顎鬚仙人残日録

日残りて昏るるに未だ遠し…

いま野に咲いている花…どんな実が生る?

2024年09月11日 | 季節の花
朝晩が涼しくなりやっと酷暑もひと段落、初秋を迎えた身の回りではいろんな野の花が目に付くようになりました。いま咲いているこの花たちは数か月後にはどんな実が?…在庫写真を探してみました。

センニンソウ(仙人草)

センニンソウ(仙人草)はキンポウゲ科センニンソウ属、学名:Clematis ternifloraとあるようにクレマチスの仲間です。

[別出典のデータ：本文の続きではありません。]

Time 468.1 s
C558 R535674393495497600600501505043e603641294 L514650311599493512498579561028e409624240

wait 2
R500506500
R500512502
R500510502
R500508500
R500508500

十字型に開いた4枚の白い花弁状のものは萼片で、雄しべが数多く並んで芳香を放っている姿は上品ですが、全草が有毒で葉や茎の汁に触れると皮膚炎を惹き起すこともあるそうです。そのため「ウマクワズ(馬食わず)」 「ウシノハコボレ(牛の歯毀れ)」ともよばれています。


さてセンニンソウの名前ですが、花が咲いた後の実にヒゲのような綿毛がつき、それが仙人のヒゲにみえるので付いたとされます。この綿毛で風に乗り遠くまで飛んで行って子孫を殖やします。
顎鬚仙人としては何とも親しみを感じてしまう名前の植物です。


クサギ木(臭)

クサギ木(臭)は、葉や枝を傷つけた時に独特の臭いがするので命名されましたが、花は芳香がします。日本全国に分布するシソ科クサギ属の落葉低木です。赤い萼の中から花が飛び出して咲く様子は賑やかでなかなか豪華な花です。

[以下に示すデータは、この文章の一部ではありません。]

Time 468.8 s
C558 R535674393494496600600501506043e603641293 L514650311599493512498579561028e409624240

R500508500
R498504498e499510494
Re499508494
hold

このクサギの臭さは茹でると消えるため若葉は山菜として食用にされるそうです。また万葉の時代からクサギを焼いた灰で色付けした「黒酒(くろき)」は宮中の祭祀に欠かせないものでした。

天地と久しきまでに万代に仕へ奉らむ黒酒白酒を   
智奴王 (万葉集 巻19-4275)


花が終わると赤い萼は星型に開き濃い青色のきれいな実を付けます。この実は古くから青色の染料に使用され、藍以外で青に染まる唯一の植物ともいわれます。


カラスウリ(烏瓜)

カラスウリ(烏瓜)の花は夜暗くなってから咲きます。ずいぶん前ですが懐中電灯持参でストロボ撮影した写真では、花弁の縁が糸状に裂けてレースのように見える白い5弁の花…、繊細、妖麗、まさに自然の神秘を見る思いです。

通常目にするのは、夜が明けて萎んだこの花です。
真夜中にこんな艶やかな花を咲かせる理由は、夜行性のスズメガを呼び寄せて受粉させるためだとされていますが、自然界の営みの奥深さにいつも驚かされます。

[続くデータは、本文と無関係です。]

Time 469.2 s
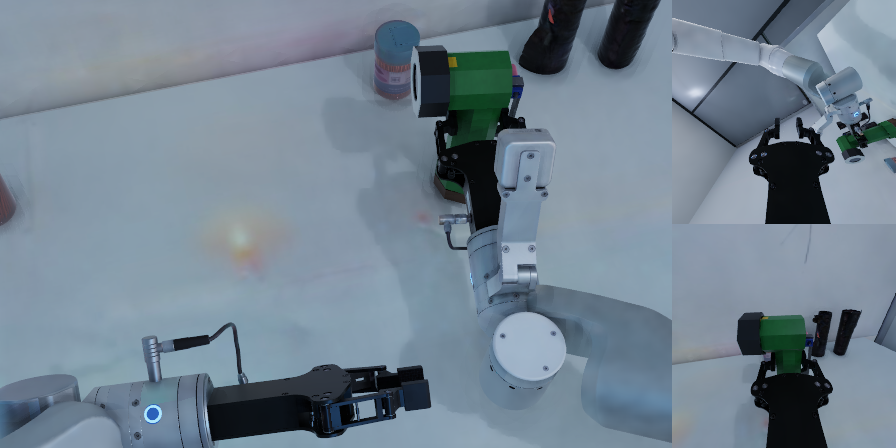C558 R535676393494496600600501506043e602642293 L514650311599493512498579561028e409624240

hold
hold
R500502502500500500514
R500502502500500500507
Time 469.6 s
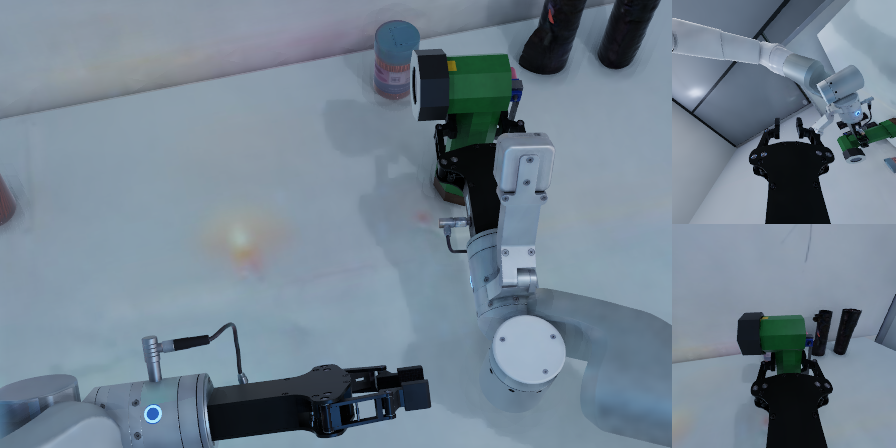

やがてウリ科の真っ赤な実がぶら下がり、晩秋の野山ではいちだんと目立ちます。未熟な緑色の実は、イノシシの子供の背模様に似ているのでウリボウとよばれています。

クズ(葛)

クズ(葛)は、荒れた土地や廃屋を覆い尽くして蔓延っているので、秋の七草なのに現在ではあまりイメージはよくありませんが、マメ科の花は大きくて見応えあります。若かりし頃の飲み会では、よくこの新芽を天ぷらにしたのを思い出します。

マメ科クズ属のつる性多年草なので、秋にはマメ科独特の実が生ります。この根からは食材の葛󠄀粉や漢方薬「葛根湯」が作られるのはよく知られていますが、本くず粉は生産量が少なく高価なため、現在市販されている葛粉はほとんど小麦や芋類のデンプンで作られているそうです。

ヤブラン(藪蘭)

日本各地で普通に見られるヤブラン(藪蘭)は常緑性の多年草で、一年中同じ姿を保ち、丈夫で手のかからない植物のため、古くから緑化の植栽としても広く利用されています。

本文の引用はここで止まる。